The problem with options, critics say, is that the rising tide in a surging stock market lifts all option holders’ boats. In years when broad markets or hot sectors rise sharply, options can bring executives millions even if their company’s financial or stock performance is below peers. Once options are exercised and the profits are made, executives keep their money even if the stock price backslides, hurting long-term investors.
“If you’re in a company that’s commodity-based and the market goes up – like for gold – that has nothing to do with individual performance and helping create value at the company,” said Catherine McCall, the executive director at the Canadian Coalition for Good Governance, a group of institutional investors. “And we don’t see how why you should be compensated for luck or for something that’s outside of your control.”
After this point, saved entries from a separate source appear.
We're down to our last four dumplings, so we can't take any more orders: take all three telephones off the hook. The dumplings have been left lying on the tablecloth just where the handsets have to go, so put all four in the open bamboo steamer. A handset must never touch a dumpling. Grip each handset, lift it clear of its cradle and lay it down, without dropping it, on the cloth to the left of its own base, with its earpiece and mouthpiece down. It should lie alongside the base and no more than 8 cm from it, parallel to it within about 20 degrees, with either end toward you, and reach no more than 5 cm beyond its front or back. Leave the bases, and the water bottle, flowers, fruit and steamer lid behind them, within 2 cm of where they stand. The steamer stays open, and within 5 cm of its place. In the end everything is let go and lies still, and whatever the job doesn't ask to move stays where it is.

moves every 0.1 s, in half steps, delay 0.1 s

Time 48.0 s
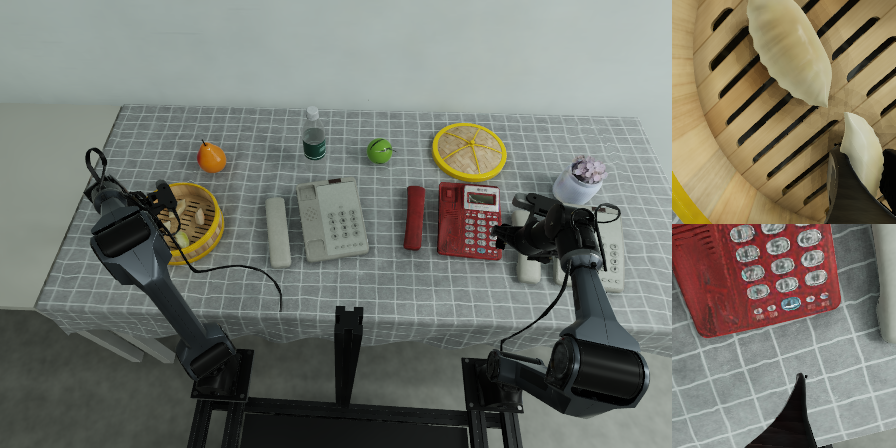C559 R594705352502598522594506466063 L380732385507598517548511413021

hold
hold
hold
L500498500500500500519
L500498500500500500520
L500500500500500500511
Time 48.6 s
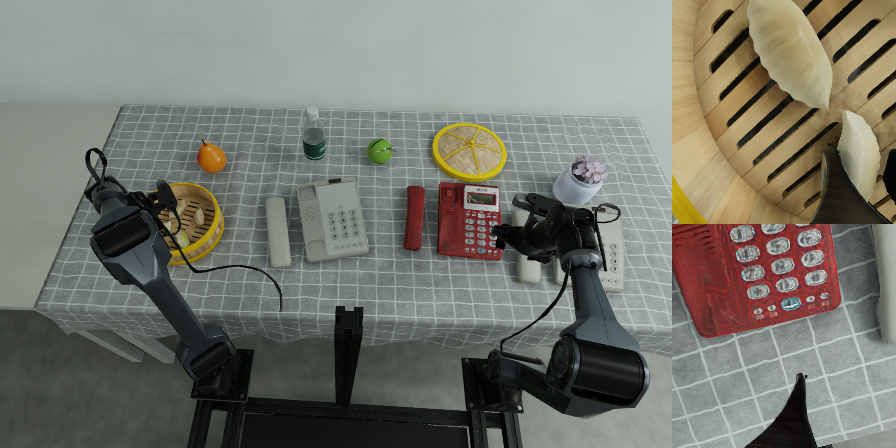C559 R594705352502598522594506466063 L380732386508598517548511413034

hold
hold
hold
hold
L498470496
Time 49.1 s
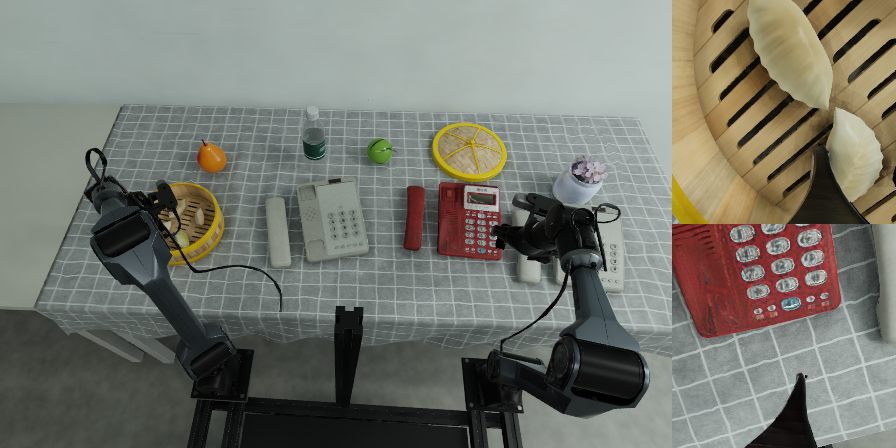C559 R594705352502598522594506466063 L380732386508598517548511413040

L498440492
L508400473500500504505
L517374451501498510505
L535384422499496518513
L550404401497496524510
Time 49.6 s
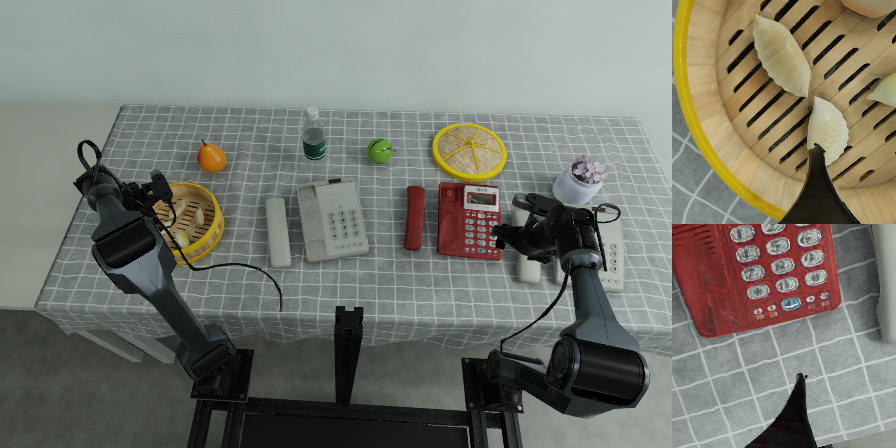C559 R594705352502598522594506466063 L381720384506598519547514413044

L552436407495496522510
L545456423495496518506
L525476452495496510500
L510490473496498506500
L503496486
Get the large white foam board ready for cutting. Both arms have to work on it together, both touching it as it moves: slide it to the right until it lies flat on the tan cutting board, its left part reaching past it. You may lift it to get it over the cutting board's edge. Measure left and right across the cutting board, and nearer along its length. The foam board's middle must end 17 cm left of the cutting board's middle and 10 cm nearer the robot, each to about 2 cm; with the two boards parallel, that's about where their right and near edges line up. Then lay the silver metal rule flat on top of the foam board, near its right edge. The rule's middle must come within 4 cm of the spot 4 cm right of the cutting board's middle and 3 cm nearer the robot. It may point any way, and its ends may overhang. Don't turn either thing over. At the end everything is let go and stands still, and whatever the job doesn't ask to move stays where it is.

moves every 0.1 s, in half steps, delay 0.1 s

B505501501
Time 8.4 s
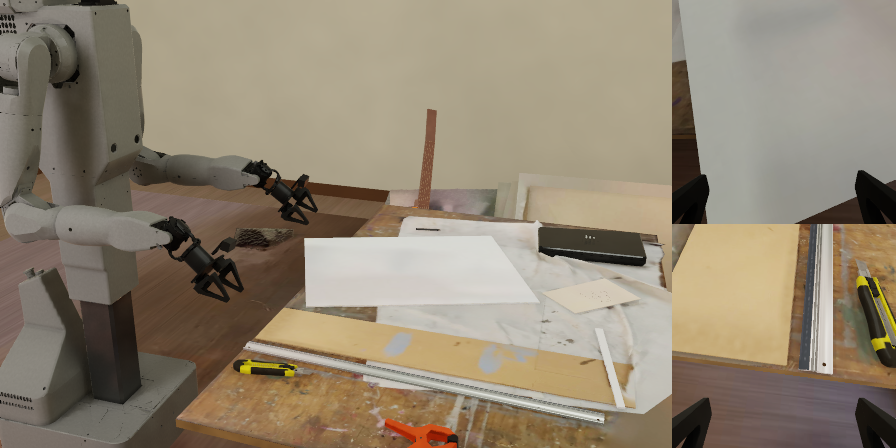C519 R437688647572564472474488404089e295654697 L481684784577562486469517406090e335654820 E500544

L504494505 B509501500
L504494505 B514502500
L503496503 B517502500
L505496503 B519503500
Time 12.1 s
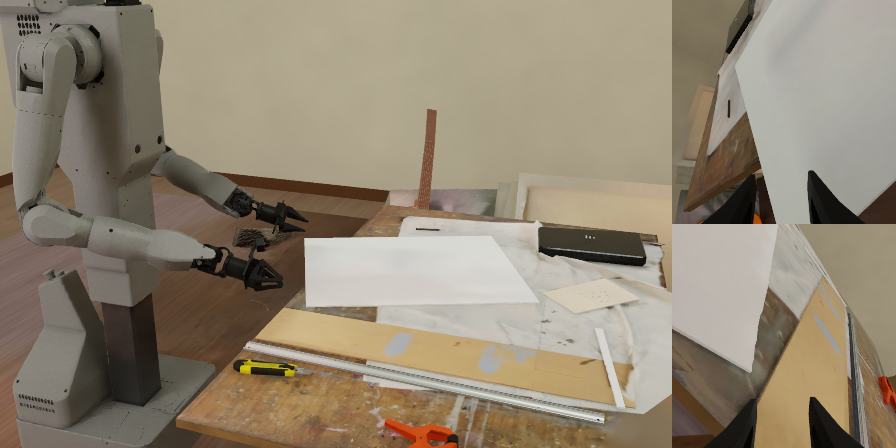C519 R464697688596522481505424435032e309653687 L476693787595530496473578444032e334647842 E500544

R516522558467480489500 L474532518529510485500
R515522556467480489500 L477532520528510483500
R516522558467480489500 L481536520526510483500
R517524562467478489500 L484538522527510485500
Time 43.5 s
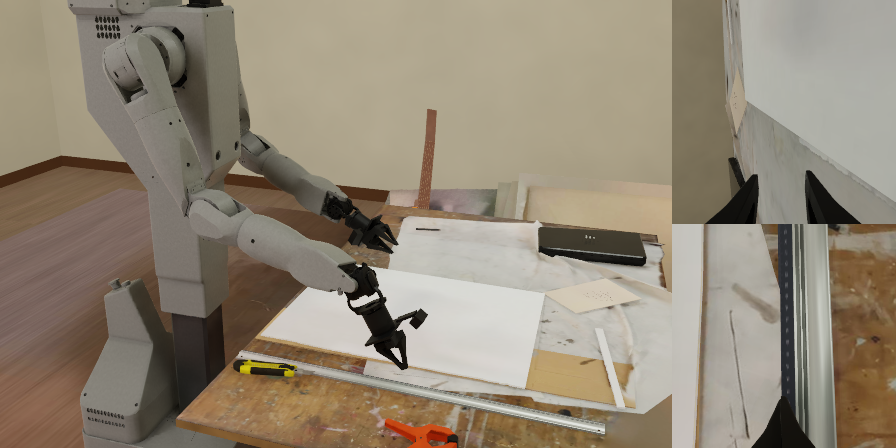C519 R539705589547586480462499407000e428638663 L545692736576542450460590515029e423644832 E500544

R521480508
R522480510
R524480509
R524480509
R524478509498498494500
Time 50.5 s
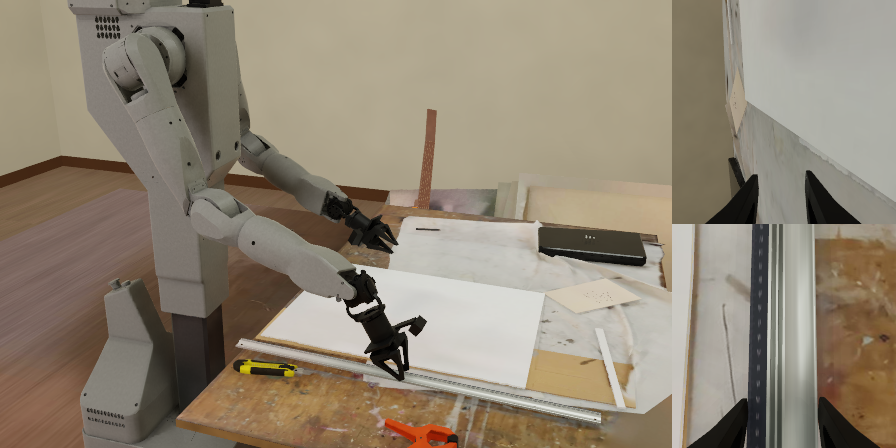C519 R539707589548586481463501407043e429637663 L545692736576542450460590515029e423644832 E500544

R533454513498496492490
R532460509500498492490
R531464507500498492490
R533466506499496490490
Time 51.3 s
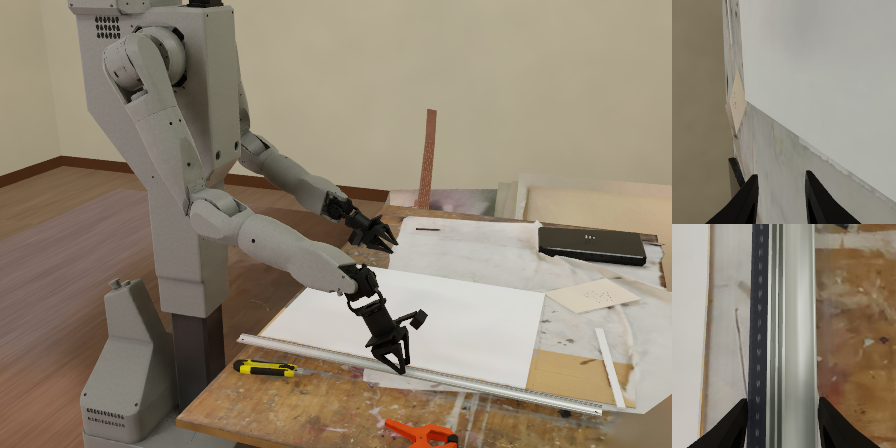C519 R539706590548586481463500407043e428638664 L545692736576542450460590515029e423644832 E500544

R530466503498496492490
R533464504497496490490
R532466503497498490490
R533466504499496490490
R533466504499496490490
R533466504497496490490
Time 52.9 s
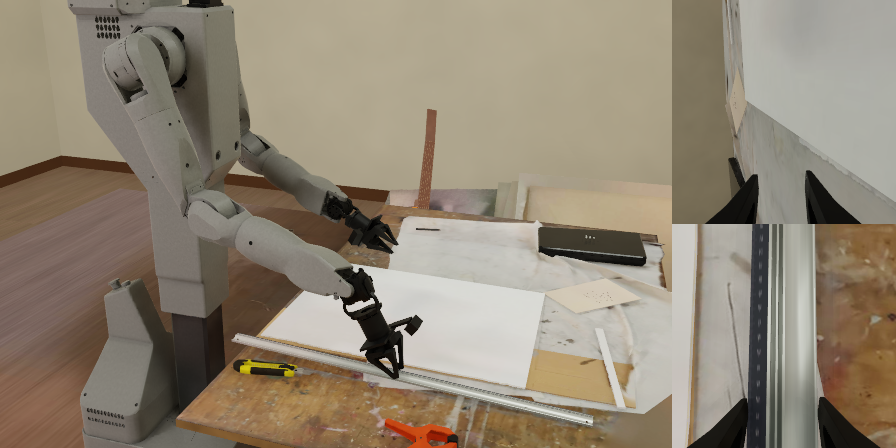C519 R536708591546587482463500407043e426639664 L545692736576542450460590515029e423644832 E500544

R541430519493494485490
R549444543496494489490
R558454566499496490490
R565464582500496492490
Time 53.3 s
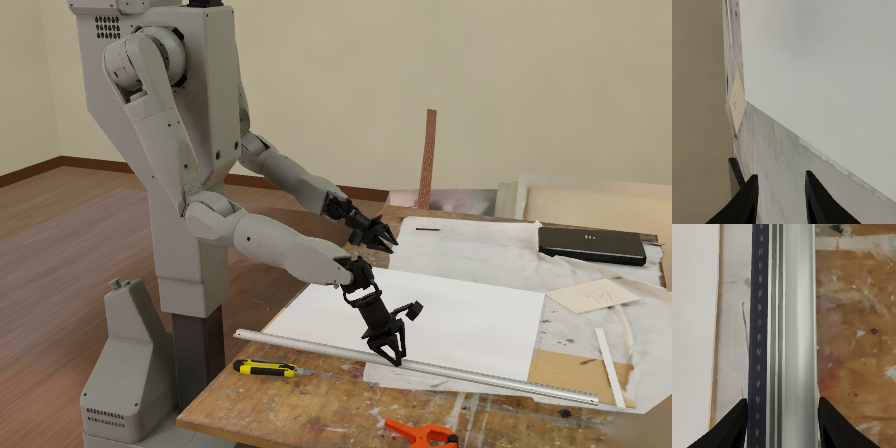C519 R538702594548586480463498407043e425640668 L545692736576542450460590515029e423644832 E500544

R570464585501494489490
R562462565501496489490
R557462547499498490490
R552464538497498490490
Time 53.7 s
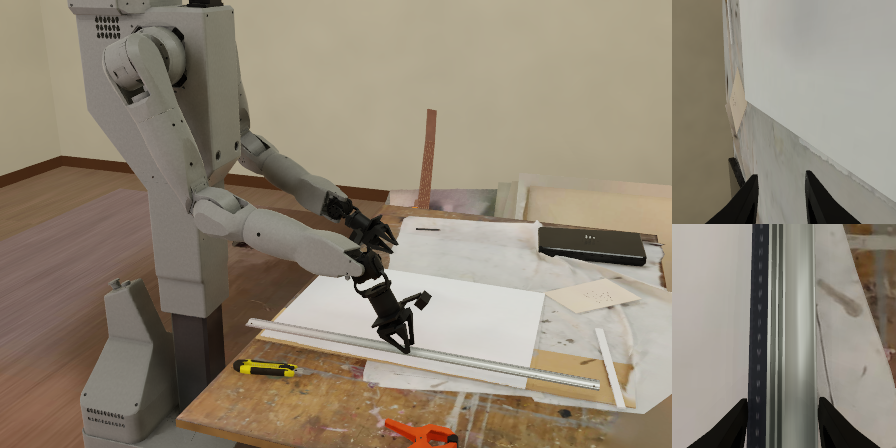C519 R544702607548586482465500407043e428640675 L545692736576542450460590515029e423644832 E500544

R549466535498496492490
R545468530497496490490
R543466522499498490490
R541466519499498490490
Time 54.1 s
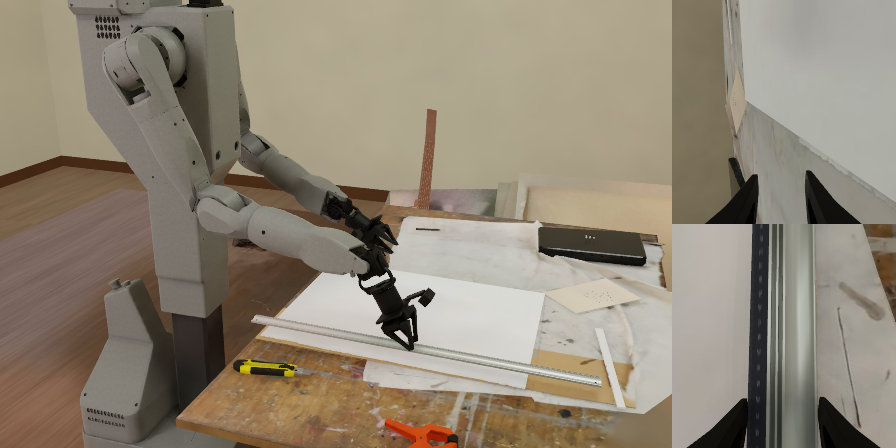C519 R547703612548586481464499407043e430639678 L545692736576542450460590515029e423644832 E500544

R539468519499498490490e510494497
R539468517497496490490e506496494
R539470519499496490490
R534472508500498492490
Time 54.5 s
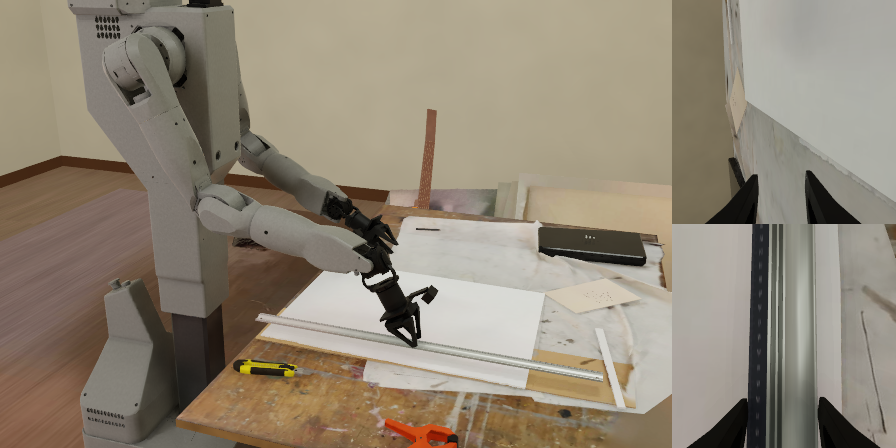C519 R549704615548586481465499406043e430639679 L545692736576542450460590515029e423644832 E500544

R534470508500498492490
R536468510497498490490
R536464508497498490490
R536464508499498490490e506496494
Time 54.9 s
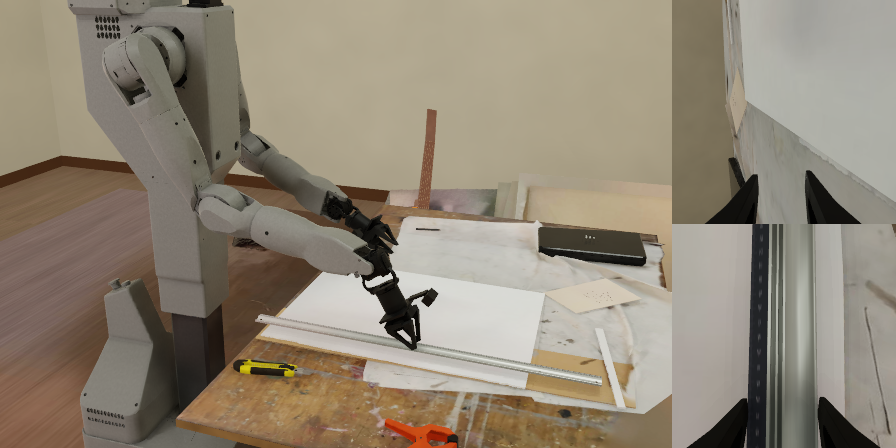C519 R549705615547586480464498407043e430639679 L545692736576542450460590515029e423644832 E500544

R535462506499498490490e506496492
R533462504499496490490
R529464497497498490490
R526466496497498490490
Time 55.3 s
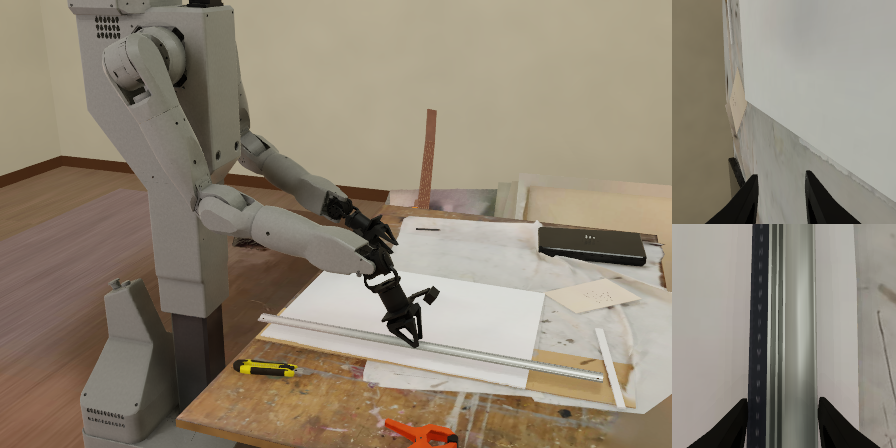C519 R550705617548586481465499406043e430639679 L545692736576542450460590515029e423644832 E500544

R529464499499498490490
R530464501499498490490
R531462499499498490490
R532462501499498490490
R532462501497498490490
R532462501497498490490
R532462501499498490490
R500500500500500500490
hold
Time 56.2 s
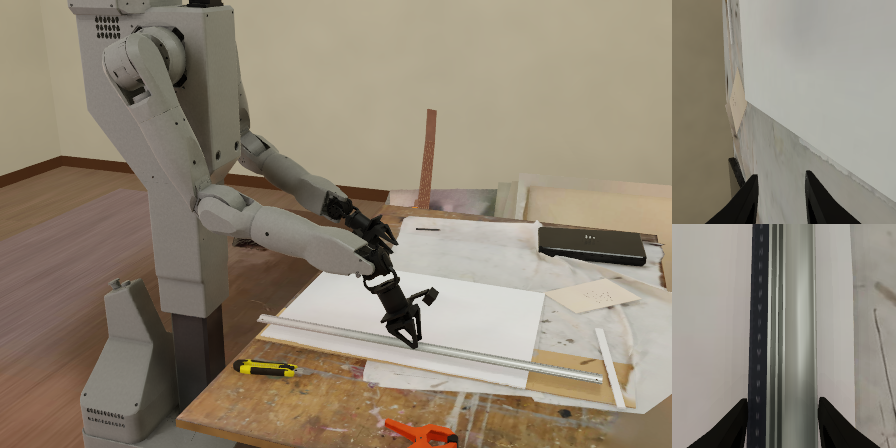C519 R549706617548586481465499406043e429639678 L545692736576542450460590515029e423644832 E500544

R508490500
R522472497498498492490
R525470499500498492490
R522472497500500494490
For 2022, Board Games required companies to have dilution – stock options outstanding as a percentage of shares – below 8 per cent to get marks in the category. There were 53 companies that scored zero because their dilution was too high.
Also, the annual stock-option grant for 2021 needed to be less than 1.5 per cent of shares outstanding to get marks. There were 15 companies that scored zero.
Compensation specialists say, however, that stock options will never go away. Some companies that are giving mega-grants to their CEOs are trying to mitigate the blowback by creating vesting thresholds, saying their stock price must rise significantly higher than the exercise price before the options can be used.
But the toughest critics of options are generally not swayed by that approach, preferring performance share units, or PSUs, that are tied to underlying metrics such as revenue, profits and relative shareholder returns, and that generally pay out after three years. It’s mature companies, often dividend payers, that are emphasizing those programs. Younger, growth-oriented companies are still handing out options.
“We still see room for options,” said Ryan Resch a partner of compensation consultancy Southlea Group. “They provide for longer-term orientation beyond three years. And unlike PSUs, you don’t have to necessarily worry about what the underlying measures are and how you calibrate. It’s pretty straightforward – but they do need to be managed carefully.”